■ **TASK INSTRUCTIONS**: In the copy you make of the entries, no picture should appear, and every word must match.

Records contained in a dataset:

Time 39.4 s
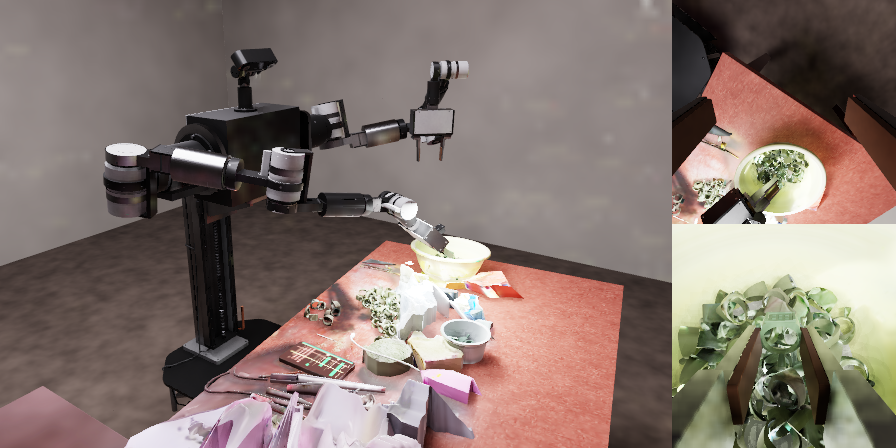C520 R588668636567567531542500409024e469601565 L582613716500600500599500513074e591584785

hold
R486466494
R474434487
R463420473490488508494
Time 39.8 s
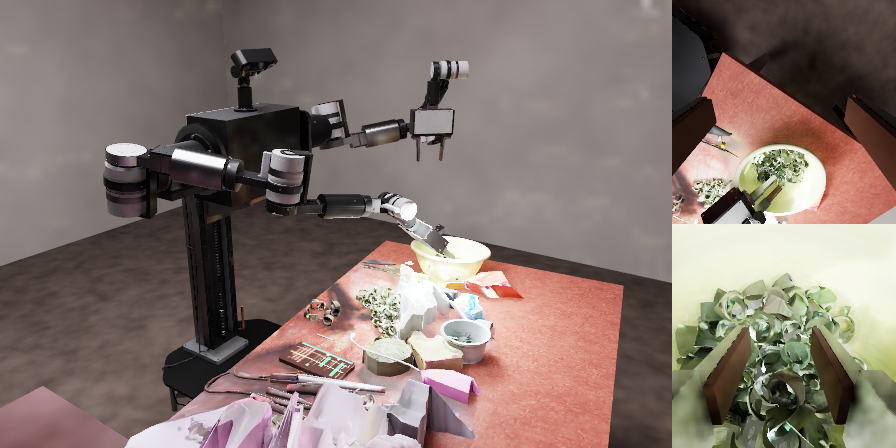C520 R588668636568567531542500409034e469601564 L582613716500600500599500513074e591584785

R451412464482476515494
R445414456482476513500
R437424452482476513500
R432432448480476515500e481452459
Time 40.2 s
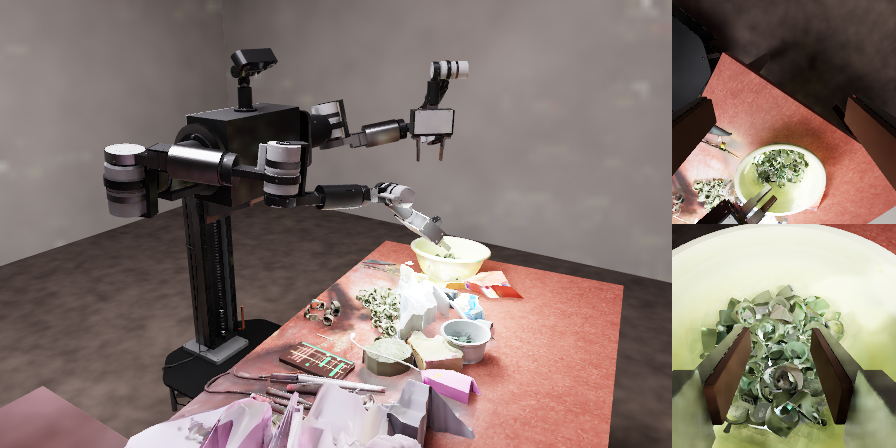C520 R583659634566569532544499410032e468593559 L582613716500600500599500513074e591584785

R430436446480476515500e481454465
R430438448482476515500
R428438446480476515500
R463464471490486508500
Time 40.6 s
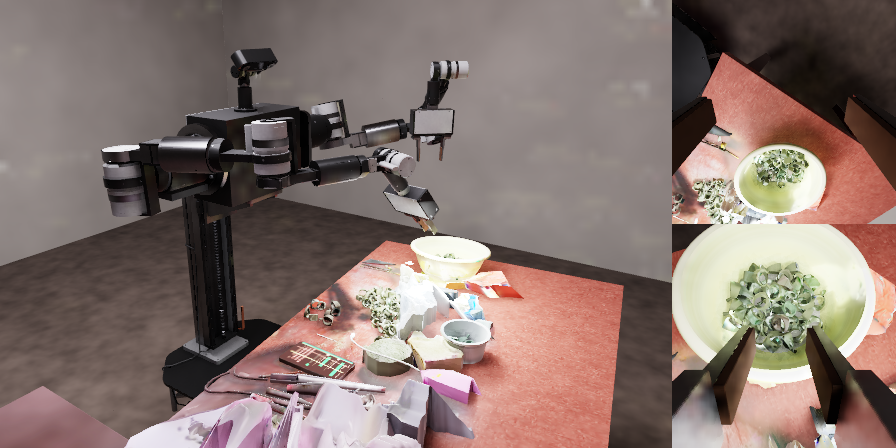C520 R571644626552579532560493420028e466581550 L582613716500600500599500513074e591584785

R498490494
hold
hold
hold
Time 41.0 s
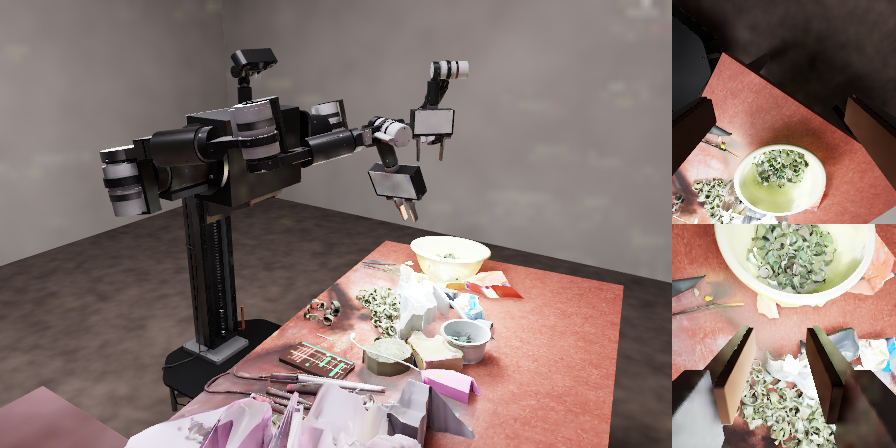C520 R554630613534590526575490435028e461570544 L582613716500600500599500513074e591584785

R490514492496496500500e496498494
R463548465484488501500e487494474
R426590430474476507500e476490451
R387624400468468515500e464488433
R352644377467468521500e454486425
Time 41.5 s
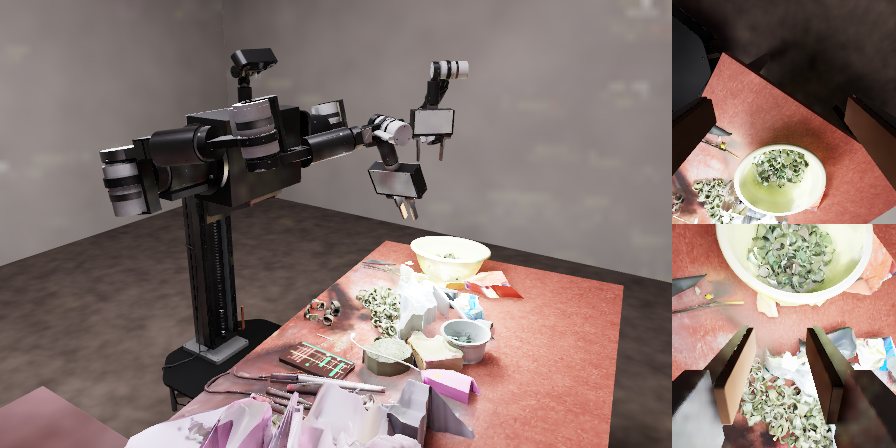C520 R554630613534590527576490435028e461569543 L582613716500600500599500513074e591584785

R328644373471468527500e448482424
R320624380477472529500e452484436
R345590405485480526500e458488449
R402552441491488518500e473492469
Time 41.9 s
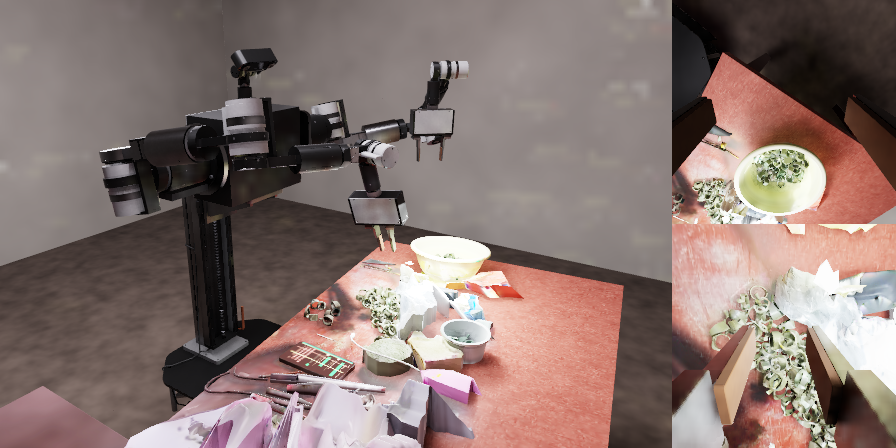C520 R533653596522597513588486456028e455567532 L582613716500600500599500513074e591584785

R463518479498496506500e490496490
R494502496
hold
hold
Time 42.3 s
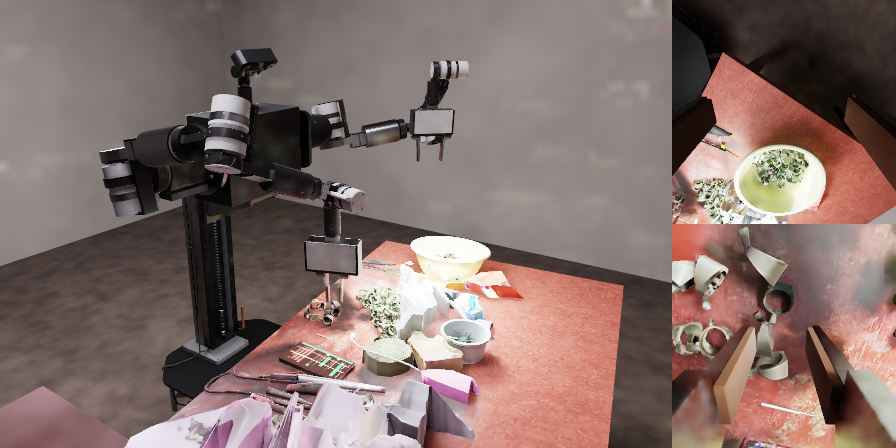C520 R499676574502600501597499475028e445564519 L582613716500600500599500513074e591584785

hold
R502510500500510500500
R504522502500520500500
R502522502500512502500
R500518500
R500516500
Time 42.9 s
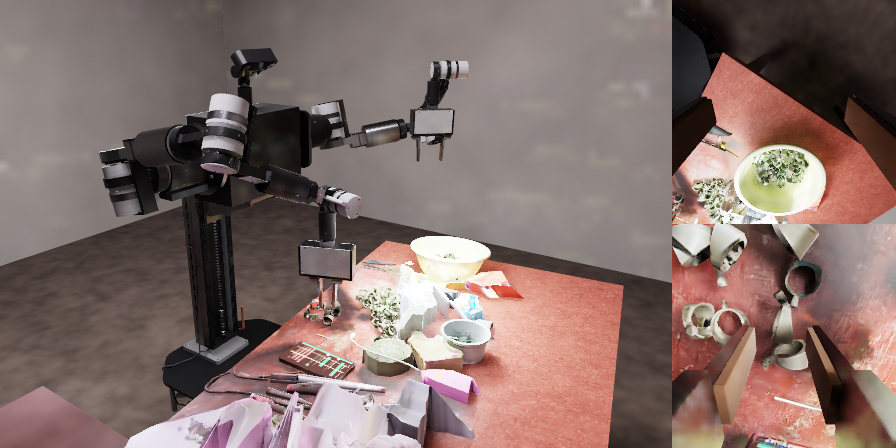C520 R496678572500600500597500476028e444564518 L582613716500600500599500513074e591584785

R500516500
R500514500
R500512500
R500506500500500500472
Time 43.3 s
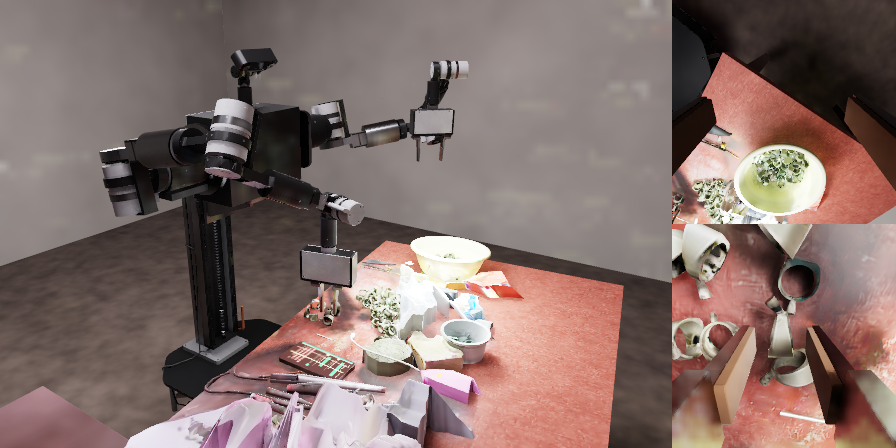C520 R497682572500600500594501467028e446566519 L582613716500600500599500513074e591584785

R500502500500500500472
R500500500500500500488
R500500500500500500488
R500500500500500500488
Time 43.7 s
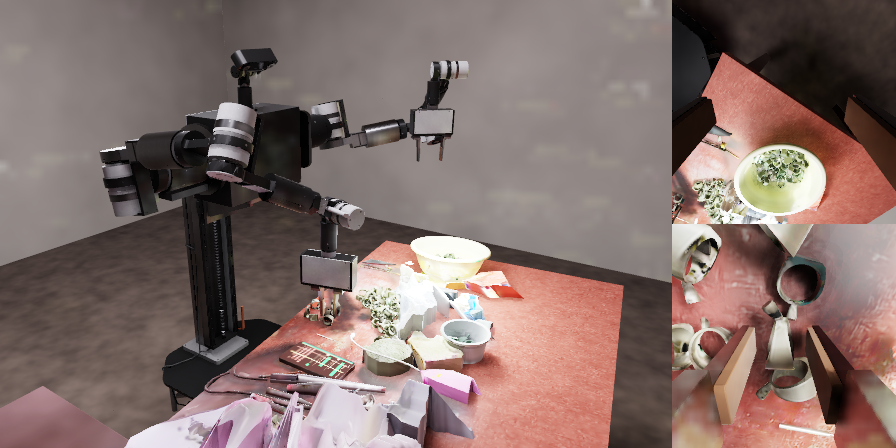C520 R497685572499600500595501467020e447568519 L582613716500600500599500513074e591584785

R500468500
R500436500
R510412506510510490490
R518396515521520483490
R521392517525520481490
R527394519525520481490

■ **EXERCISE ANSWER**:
Time 39.4 s
C520 R588668636567567531542500409024e469601565 L582613716500600500599500513074e591584785

hold
R486466494
R474434487
R463420473490488508494
Time 39.8 s
C520 R588668636568567531542500409034e469601564 L582613716500600500599500513074e591584785

R451412464482476515494
R445414456482476513500
R437424452482476513500
R432432448480476515500e481452459
Time 40.2 s
C520 R583659634566569532544499410032e468593559 L582613716500600500599500513074e591584785

R430436446480476515500e481454465
R430438448482476515500
R428438446480476515500
R463464471490486508500
Time 40.6 s
C520 R571644626552579532560493420028e466581550 L582613716500600500599500513074e591584785

R498490494
hold
hold
hold
Time 41.0 s
C520 R554630613534590526575490435028e461570544 L582613716500600500599500513074e591584785

R490514492496496500500e496498494
R463548465484488501500e487494474
R426590430474476507500e476490451
R387624400468468515500e464488433
R352644377467468521500e454486425
Time 41.5 s
C520 R554630613534590527576490435028e461569543 L582613716500600500599500513074e591584785

R328644373471468527500e448482424
R320624380477472529500e452484436
R345590405485480526500e458488449
R402552441491488518500e473492469
Time 41.9 s
C520 R533653596522597513588486456028e455567532 L582613716500600500599500513074e591584785

R463518479498496506500e490496490
R494502496
hold
hold
Time 42.3 s
C520 R499676574502600501597499475028e445564519 L582613716500600500599500513074e591584785

hold
R502510500500510500500
R504522502500520500500
R502522502500512502500
R500518500
R500516500
Time 42.9 s
C520 R496678572500600500597500476028e444564518 L582613716500600500599500513074e591584785

R500516500
R500514500
R500512500
R500506500500500500472
Time 43.3 s
C520 R497682572500600500594501467028e446566519 L582613716500600500599500513074e591584785

R500502500500500500472
R500500500500500500488
R500500500500500500488
R500500500500500500488
Time 43.7 s
C520 R497685572499600500595501467020e447568519 L582613716500600500599500513074e591584785

R500468500
R500436500
R510412506510510490490
R518396515521520483490
R521392517525520481490
R527394519525520481490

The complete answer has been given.